Normal Work a pour origine une série d’autoportraits mis en scène d’Hannah Cullwick, une domestique de l’époque victorienne de la seconde moitié du 19ème siècle. Dans cette vidéo, l’artiste Werner Hirsch reproduit scrupuleusement quatre de ces images montrant Hannah Cullwick en servante, en lady, en gentleman, et en esclave de sexe masculin. Le film est présenté avec une sélection de treize des photos originales, recadrées par nos soins. Le journal et les clichés d’Hannah Cullwick forment un matériau très riche. Il a fallu d’abord se limiter à ces quatre clichés clés. Ensuite, nous les avons considérés comme une sorte de partition nous guidant pour faire le film. L’artiste, Werner Hirsch, ne vise pas à « être » le personnage, mais à établir un contact avec les vêtements, les gestes, les poses. Et on le voit s’appliquer à devenir la photographie. Le plaisir lié à ce travail, et sa communication au public, c’est ce que nous appelons « se travestir pour l’amour de l’art ». L’artiste présente sa médiation pour appréhender ce document historique, il ouvre un dialogue entre les pratiques drag d’hier et d’aujourd’hui, et permet, nous l’espérons, au public de participer à ce processus. Et les documents eux-mêmes bénéficient de cette relecture, délaissant les rayons de la Bibliothèque de Trinity College pour connaître une vie nouvelle.

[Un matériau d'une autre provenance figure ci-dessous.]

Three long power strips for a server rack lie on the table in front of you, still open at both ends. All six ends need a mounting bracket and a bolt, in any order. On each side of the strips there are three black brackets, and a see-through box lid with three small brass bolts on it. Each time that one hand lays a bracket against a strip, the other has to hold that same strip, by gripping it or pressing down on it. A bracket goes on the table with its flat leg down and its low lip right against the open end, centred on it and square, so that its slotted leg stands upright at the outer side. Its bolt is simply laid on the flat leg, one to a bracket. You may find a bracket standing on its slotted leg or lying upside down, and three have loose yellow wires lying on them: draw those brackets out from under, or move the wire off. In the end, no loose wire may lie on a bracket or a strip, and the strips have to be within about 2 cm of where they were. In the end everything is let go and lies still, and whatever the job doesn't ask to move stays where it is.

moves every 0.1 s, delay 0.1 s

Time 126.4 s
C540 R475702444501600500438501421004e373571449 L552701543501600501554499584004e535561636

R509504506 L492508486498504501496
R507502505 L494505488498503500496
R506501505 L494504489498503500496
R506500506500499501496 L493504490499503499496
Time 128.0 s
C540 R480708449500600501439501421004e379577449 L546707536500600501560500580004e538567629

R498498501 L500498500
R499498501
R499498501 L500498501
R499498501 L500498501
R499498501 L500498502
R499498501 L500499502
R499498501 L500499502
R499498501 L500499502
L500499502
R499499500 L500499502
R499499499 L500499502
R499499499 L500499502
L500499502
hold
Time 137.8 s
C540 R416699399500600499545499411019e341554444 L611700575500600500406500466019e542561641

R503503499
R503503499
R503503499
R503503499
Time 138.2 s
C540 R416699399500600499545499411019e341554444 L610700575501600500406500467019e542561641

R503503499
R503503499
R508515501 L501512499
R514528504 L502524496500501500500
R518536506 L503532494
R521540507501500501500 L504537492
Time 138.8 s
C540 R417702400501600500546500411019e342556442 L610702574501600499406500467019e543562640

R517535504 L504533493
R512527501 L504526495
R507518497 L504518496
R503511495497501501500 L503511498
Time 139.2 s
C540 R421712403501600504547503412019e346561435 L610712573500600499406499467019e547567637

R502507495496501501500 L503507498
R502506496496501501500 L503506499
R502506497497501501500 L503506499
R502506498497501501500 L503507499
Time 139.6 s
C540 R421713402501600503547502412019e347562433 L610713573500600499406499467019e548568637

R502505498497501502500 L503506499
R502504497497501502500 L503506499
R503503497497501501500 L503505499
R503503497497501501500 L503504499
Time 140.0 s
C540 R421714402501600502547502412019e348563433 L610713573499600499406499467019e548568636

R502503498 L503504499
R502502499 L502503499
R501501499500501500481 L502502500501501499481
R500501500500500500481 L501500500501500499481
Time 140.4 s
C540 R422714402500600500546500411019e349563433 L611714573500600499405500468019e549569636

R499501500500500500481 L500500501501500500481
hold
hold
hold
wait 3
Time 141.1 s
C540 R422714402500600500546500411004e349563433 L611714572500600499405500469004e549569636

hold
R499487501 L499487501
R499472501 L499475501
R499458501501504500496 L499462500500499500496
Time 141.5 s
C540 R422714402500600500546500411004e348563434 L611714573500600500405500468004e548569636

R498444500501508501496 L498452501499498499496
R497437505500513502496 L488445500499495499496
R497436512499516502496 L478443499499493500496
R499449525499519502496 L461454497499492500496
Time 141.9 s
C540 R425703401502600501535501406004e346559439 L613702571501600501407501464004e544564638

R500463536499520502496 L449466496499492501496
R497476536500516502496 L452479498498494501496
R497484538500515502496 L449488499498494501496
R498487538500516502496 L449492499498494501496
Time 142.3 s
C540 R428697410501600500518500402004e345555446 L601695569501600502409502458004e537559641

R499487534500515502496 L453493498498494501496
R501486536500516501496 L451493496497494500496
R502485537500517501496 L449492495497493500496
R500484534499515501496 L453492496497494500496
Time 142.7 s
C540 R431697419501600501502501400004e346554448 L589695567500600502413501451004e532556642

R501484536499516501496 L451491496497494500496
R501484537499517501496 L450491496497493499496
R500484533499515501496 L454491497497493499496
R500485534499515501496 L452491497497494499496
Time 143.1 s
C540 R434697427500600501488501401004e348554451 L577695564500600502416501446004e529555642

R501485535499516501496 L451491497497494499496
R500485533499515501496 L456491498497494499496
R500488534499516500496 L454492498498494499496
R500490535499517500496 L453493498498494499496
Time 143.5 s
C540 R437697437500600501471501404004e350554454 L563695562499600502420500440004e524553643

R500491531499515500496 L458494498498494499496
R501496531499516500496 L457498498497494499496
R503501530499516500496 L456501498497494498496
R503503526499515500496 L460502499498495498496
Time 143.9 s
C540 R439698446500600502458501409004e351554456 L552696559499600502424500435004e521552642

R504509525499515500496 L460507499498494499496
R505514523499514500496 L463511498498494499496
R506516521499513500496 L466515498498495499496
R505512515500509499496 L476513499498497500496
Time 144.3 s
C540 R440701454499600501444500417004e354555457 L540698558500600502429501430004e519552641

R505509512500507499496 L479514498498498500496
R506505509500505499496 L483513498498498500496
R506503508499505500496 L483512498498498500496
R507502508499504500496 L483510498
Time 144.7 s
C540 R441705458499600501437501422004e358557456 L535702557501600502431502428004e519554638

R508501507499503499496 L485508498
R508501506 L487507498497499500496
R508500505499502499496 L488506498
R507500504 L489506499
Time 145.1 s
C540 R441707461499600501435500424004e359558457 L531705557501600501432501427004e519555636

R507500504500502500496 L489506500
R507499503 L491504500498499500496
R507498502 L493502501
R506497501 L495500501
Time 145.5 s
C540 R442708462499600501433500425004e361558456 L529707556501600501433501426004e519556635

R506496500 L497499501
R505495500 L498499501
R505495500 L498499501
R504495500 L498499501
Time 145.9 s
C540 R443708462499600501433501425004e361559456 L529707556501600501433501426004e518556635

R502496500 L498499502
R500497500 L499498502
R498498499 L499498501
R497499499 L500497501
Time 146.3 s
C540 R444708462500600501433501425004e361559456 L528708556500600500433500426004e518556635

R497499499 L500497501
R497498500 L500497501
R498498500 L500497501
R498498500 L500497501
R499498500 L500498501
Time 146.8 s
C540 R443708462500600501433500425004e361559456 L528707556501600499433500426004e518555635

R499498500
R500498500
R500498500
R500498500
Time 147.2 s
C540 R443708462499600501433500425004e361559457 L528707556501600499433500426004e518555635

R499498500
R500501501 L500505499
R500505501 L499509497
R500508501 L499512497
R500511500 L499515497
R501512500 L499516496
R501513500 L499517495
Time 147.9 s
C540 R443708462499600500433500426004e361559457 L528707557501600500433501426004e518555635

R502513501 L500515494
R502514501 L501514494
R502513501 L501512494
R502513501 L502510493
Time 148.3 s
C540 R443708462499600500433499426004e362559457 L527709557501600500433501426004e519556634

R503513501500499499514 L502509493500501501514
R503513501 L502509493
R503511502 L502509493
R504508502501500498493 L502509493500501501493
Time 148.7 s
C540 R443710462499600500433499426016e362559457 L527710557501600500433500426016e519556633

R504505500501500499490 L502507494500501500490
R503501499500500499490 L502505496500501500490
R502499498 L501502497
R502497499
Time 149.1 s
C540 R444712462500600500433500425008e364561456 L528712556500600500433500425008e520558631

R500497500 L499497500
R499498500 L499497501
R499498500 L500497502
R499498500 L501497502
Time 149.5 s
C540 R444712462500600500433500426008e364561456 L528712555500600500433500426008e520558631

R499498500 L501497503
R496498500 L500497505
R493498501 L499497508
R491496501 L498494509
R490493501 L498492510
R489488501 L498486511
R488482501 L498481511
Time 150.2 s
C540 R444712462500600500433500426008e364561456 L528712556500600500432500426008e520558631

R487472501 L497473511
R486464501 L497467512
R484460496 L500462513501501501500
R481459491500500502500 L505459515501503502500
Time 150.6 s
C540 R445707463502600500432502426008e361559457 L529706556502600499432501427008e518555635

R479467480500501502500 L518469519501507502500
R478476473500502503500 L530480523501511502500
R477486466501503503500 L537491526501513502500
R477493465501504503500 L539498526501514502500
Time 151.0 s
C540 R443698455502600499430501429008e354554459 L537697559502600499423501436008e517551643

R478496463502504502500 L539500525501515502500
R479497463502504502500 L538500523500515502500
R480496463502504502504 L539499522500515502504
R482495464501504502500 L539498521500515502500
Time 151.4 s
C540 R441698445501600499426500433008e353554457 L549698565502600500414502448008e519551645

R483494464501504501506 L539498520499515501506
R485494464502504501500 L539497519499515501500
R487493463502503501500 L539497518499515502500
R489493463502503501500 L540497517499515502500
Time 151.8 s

Notre travail est intimement lié à ces « futurs antérieurs » qui n’ont pas pu s’épanouir, ayant été, souvent brutalement, réprimés – les archives d’HC n’ont été accessibles que cinquante ans après sa mort. En travaillant à cette vidéo, nous avions l’impression que cette femme était une « collaboratrice » d’un autre temps, mais aussi une performeuse qui, grâce à son œuvre, nous permettait de développer nos idées sur les classes sociales et les rapports néolibéraux d’aujourd’hui entre travail et sexualité – Renate a également publié un livre qui part de ces images. Pour nous, cette femme est une artiste et nous voulions présenter ses clichés dans leur dimension d’œuvres d’art. Par ailleurs, si ces photos n’avaient pas été montrées en même temps que la vidéo, le public aurait pu croire, à tort, qu’il s’agissait d’une affabulation de notre part, ce qui n’était pas notre propos.
Quant à nos dernières œuvres, c’est vrai : pour No Future/No Past et I Want, tout se passe comme si nous laissions le passé apparaître sous une forme déjà modifiée par la rencontre avec les performeurs, les incarnations et pratiques drag actuelles. Les textes dont nous sommes partis se mélangent. Nous n’avons pas éprouvé la nécessité d’expliciter références et citations, et nous espérons que cela permettra au spectateur d’établir ses propres connexions plus librement.
Vos remarques nous rappellent le concept d’ « étrange rencontre » de Sara Ahmed : ici, la rencontre n’est pas le contact de deux entités distinctes mais se définit par son aptitude au changement. Une « étrange rencontre » comprend la notion de surprise, c’est une expérience ouverte, fondée sur l’absence d’indices qui nous permettraient de contrôler cette rencontre, ou d’imaginer son dénouement. Par là, affirme Ahmed, les rencontres modifient les limites de ce qui nous est familier. Dans I Want, la rencontre commence dès la partition, avec les extraits des romans de Kathy Acker (poétesse punk féministe), les « chats » et discours de Chelsea Manning (militaire transsexuelle, lanceuse d’alerte), qui produit, guidé par les stratégies artistiques d’Acker, un troisième texte dont nous avons été les premières surprises.

 

HC : Étant donné la façon dont votre utilisation des documents a évolué, je suis tenté d’établir une autre parallèle : il me semble qu’à vos débuts, vous installiez une relation claire entre vous-mêmes derrière la caméra, le performeur en face, et le document historique. Dans les travaux plus récents, cela a beaucoup changé et désormais la relation instaurée est entre vous, le performeur et le spectateur. Je suis frappé par la façon dont l’espace où vous montrez votre travail a changé – vous avez fait de la place au spectateur, et vous lui avez suggéré une chorégraphie.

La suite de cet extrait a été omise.